Bij NSCLC-patiënten waarbij de kanker is uitgezaaid naar een of meer lymfeklieren dicht bij de long, een aandoening die bekend staat als pathologische N1 (pN1) ziekte, de huidige richtlijnen bevelen een tweedelig protocol aan:de chirurgische verwijdering van het kankerweefsel (resectie) gevolgd door een chemotherapieregime dat een cocktail van kankerbestrijdende medicijnen bevat.
Echter, niet alle pN1-patiënten krijgen het tweede deel van het protocol.
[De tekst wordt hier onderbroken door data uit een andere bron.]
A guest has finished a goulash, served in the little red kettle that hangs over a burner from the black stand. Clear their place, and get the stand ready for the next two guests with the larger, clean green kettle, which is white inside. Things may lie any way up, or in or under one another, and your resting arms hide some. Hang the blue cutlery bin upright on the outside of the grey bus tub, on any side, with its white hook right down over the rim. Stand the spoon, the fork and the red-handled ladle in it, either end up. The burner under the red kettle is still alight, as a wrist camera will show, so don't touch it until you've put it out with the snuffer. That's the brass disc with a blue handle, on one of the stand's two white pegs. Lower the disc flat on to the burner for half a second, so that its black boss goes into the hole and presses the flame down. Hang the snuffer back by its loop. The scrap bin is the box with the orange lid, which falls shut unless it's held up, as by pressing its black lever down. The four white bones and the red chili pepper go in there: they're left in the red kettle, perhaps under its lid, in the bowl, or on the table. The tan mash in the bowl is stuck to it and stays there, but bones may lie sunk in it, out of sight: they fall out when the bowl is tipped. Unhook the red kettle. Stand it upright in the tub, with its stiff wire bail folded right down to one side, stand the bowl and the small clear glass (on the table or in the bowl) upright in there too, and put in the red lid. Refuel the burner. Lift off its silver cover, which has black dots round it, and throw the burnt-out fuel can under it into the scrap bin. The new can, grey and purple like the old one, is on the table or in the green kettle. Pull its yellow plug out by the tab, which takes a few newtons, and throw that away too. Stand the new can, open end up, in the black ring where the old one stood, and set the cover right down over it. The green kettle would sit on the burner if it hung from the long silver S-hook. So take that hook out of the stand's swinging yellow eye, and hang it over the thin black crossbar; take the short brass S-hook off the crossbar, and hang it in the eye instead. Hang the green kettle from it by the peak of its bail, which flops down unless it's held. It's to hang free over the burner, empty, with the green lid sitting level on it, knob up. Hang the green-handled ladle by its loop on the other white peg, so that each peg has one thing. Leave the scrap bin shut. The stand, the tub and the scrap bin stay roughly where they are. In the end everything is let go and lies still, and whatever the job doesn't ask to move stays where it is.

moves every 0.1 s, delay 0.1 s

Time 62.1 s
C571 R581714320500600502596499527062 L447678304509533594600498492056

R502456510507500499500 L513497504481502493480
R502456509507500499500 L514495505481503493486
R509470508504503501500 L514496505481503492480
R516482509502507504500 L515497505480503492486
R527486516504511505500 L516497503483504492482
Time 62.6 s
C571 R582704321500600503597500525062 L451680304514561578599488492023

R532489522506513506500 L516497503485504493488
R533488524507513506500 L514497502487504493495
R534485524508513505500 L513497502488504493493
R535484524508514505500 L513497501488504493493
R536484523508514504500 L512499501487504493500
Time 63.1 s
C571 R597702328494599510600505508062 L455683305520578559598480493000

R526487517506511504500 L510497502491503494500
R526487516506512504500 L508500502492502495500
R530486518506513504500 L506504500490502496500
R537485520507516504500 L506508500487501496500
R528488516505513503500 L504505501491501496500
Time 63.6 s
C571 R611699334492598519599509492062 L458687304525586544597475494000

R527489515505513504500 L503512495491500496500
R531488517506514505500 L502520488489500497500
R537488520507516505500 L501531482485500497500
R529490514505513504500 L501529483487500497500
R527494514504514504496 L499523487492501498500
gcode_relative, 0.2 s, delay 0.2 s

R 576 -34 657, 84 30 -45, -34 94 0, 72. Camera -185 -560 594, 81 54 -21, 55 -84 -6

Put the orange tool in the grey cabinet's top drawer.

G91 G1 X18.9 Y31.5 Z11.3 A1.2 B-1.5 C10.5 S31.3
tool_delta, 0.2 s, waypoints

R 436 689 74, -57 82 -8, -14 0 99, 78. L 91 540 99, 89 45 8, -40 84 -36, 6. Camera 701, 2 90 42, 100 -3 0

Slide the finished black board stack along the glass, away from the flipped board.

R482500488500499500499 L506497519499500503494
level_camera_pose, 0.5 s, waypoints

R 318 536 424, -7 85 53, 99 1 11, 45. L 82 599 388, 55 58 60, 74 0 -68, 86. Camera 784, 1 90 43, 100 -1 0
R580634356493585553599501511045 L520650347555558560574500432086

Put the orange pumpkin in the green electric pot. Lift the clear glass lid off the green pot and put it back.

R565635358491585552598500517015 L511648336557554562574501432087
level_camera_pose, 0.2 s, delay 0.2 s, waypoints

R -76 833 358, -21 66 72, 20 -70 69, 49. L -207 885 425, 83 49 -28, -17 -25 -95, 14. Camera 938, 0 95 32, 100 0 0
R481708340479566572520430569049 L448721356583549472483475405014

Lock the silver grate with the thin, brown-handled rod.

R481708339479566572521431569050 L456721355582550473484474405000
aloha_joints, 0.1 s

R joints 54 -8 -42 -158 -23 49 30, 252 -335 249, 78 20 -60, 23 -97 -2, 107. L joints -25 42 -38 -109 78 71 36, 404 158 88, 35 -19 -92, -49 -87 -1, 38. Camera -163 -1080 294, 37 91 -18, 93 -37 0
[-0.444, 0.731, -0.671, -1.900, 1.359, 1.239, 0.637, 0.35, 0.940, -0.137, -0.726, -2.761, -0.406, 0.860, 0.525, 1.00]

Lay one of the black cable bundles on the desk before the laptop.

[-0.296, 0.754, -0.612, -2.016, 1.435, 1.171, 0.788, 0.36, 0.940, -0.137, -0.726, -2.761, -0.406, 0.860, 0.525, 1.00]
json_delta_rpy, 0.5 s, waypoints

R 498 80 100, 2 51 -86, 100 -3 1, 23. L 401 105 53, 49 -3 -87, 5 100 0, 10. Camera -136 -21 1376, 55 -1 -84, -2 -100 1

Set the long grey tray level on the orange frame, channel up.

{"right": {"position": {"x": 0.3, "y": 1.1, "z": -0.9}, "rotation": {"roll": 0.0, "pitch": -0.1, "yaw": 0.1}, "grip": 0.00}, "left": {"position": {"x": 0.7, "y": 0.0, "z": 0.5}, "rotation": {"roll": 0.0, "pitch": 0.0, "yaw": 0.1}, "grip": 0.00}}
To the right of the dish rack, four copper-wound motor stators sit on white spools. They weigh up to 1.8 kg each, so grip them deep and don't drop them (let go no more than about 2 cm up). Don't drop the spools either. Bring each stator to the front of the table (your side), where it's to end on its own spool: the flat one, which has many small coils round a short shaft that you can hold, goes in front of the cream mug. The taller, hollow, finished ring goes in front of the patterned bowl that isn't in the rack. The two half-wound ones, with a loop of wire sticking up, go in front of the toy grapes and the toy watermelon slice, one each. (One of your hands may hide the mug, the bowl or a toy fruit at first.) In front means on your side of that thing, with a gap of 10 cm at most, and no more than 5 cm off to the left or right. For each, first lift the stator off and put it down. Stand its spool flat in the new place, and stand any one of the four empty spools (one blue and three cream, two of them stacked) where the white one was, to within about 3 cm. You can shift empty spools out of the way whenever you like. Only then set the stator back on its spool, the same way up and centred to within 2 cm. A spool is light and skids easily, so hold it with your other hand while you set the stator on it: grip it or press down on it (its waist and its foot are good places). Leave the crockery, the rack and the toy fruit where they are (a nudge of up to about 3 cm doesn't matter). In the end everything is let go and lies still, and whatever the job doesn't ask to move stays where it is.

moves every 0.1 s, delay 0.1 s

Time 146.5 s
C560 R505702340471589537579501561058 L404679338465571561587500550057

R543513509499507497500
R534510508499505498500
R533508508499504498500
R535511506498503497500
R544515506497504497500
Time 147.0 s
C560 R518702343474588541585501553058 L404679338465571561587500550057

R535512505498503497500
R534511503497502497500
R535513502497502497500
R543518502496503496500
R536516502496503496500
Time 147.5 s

In een retrospectieve studie van Keck Medicine of USC van de National Cancer Database gepubliceerd in The Annals of Thoracic Surgery, van bijna 15, 000 patiënten die een resectie ondergingen voor pN1-ziekte, slechts iets meer dan de helft (54,1%) kreeg chemotherapie. Patiënten kregen minder vaak chemotherapie als ze op het platteland woonden of Medicaid gebruikten of niet verzekerd waren.
Uit dit onderzoek blijkt dat er ongelijkheden bestaan als het gaat om het verkrijgen van de hoogste zorg. Eerdere studies hebben aangetoond dat sociaaleconomische status een rol speelt bij de chirurgische behandeling van patiënten met longkanker, maar we zijn de eersten die de relatie tussen sociaaleconomische status en toegang tot chemotherapie onderzoeken bij patiënten met pN1-ziekte."
Elizabeth A. David MD, MAS, een cardiothoracale chirurg met Keck Medicine en de hoofdauteur van de studie
Uit de studie bleek ook dat het voordeel van chemotherapie bij deze patiëntenpopulatie groter is dan algemeen wordt aangenomen. Eerder onderzoek heeft aangetoond dat patiënten met pN1-ziekte die zowel met chirurgie als met chemotherapie worden behandeld, hun vijfjaarsoverleving bij kanker met 5,4% verhogen ten opzichte van degenen die alleen een operatie ondergaan. David en haar collega's ontdekten dat het overlevingspercentage zelfs met 14% toeneemt - bijna het drievoudige van het geaccepteerde aantal.
"Hoewel dit een aanzienlijk groter aantal is dan historisch gerapporteerd, vanwege de breedte van ons onderzoek, we geloven dat deze nieuwe statistiek juist is, en we hebben andere onderzoeken lopen om meer validatie te bieden, " zegt Davy, die ook een universitair hoofddocent klinische chirurgie is aan de Keck School of Medicine van USC.
Onderzoekers verzamelden gegevens over NSCLC-patiënten met pN1-ziekte uit de National Cancer Database, een ziekenhuisgebaseerd oncologisch register gesponsord door het American College of Surgeons en de American Cancer Society dat ongeveer 70% van alle patiënten met nieuw gediagnosticeerde kanker in de Verenigde Staten opvangt.
De auteurs van het onderzoek onderzochten meerdere sociaaleconomische statusvariabelen van de patiënten - ras/etniciteit, gemiddeld huishoud inkomen, Opleidingsniveau, stedelijk/landelijk woongebied en verzekeringsstatus -- om tot de conclusie te komen dat er een verschil in behandeling is tussen mensen in landelijke gebieden of zonder verzekering of op Medicaid. De andere sociaaleconomische categorieën speelden geen rol bij de behandeling.
Hoewel het buiten het bestek van de studie viel om te bepalen waarom patiënten geen chemotherapie krijgen, David is van mening dat patiënten de behandeling kunnen krijgen, maar sla het af. Degenen in landelijke gebieden moeten misschien naar een stedelijk gebied ver van huis reizen om geopereerd te worden en hebben misschien niet de middelen, zoals vervoer, om zich te committeren aan vervolgbehandelingen met chemotherapie. Voor degenen zonder verzekering of op Medicaid, de kosten van de chemotherapie kunnen een belemmering vormen voor een vervolgbehandeling.
"Het is duidelijk dat als medische professionals, we moeten creatieve oplossingen vinden om risicogroepen te helpen de door richtlijnen aanbevolen zorg te krijgen, " zegt David. "De overlevingskansen van longkanker verbeteren en alle patiënten, ongeacht waar ze wonen of financiële status, moeten kunnen profiteren van de behandeling die hen de beste kans op herstel en overleving geeft."